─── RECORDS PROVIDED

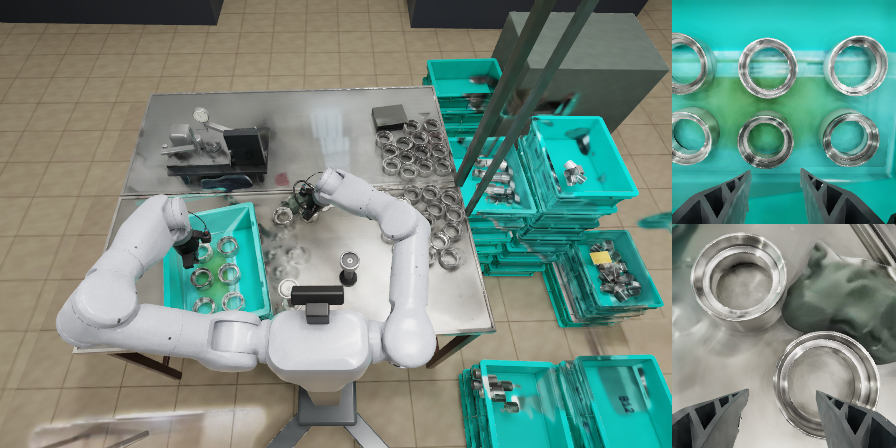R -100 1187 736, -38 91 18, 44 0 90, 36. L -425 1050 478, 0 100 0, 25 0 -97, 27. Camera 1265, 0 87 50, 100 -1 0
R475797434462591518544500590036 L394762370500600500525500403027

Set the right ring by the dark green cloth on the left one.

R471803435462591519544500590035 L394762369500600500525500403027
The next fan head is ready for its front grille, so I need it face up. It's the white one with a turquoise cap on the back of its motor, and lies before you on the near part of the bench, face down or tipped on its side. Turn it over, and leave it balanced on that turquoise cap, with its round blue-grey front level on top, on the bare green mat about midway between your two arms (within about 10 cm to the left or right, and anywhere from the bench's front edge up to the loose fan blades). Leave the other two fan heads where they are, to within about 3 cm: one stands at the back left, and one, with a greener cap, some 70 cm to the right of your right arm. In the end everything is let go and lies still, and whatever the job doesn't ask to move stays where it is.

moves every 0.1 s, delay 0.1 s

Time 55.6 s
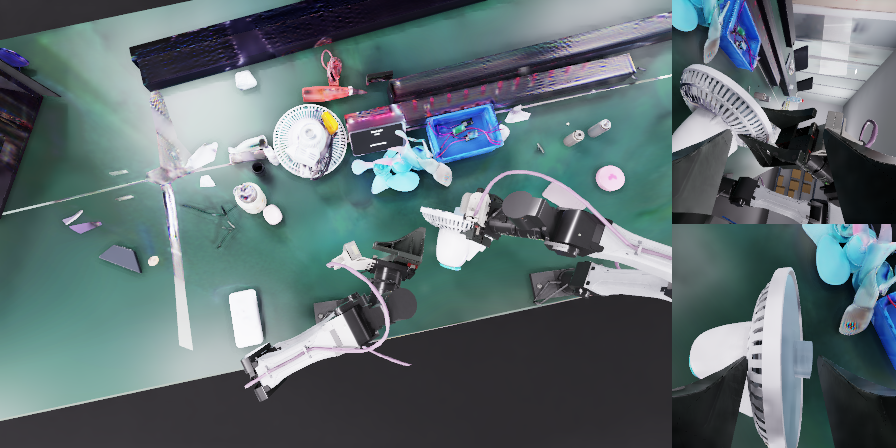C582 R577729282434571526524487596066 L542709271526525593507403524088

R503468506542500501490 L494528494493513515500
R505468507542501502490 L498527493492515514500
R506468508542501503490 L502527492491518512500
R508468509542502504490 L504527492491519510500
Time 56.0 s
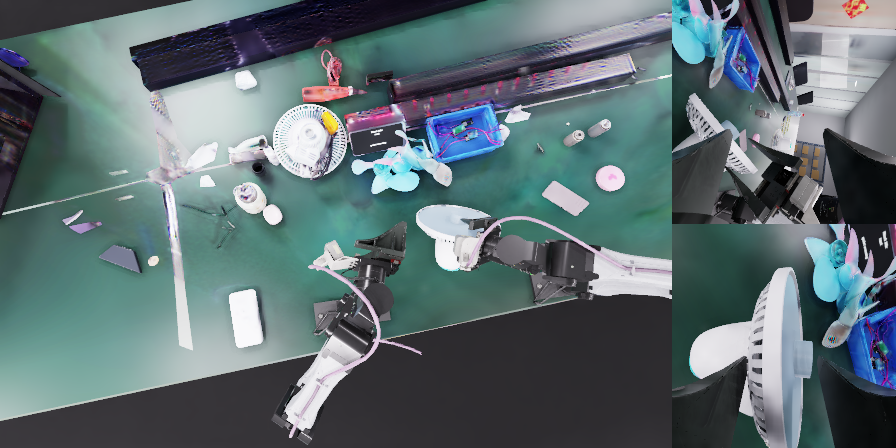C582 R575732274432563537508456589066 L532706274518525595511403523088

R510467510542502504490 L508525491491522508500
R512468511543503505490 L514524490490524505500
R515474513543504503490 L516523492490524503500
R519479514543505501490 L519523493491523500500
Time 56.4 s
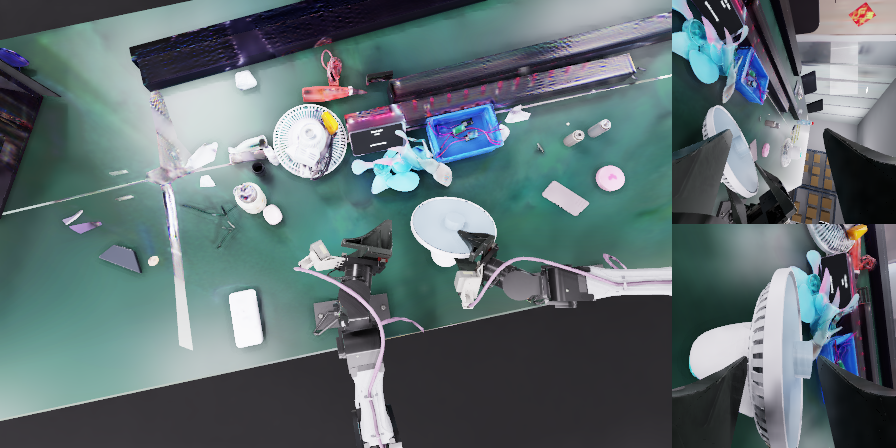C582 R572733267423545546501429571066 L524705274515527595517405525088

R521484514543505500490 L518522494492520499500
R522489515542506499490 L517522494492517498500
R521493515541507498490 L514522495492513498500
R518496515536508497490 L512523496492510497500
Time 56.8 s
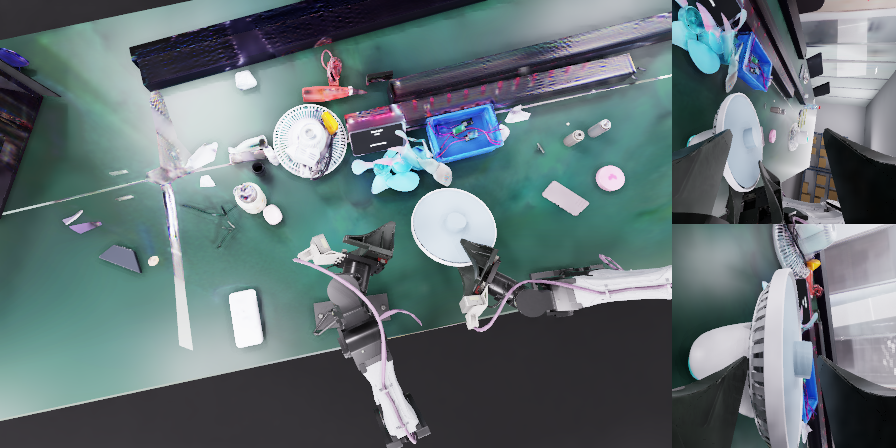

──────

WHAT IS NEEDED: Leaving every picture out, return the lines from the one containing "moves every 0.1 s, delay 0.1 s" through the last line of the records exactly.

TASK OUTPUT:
moves every 0.1 s, delay 0.1 s

Time 55.6 s
C582 R577729282434571526524487596066 L542709271526525593507403524088

R503468506542500501490 L494528494493513515500
R505468507542501502490 L498527493492515514500
R506468508542501503490 L502527492491518512500
R508468509542502504490 L504527492491519510500
Time 56.0 s
C582 R575732274432563537508456589066 L532706274518525595511403523088

R510467510542502504490 L508525491491522508500
R512468511543503505490 L514524490490524505500
R515474513543504503490 L516523492490524503500
R519479514543505501490 L519523493491523500500
Time 56.4 s
C582 R572733267423545546501429571066 L524705274515527595517405525088

R521484514543505500490 L518522494492520499500
R522489515542506499490 L517522494492517498500
R521493515541507498490 L514522495492513498500
R518496515536508497490 L512523496492510497500
Time 56.8 s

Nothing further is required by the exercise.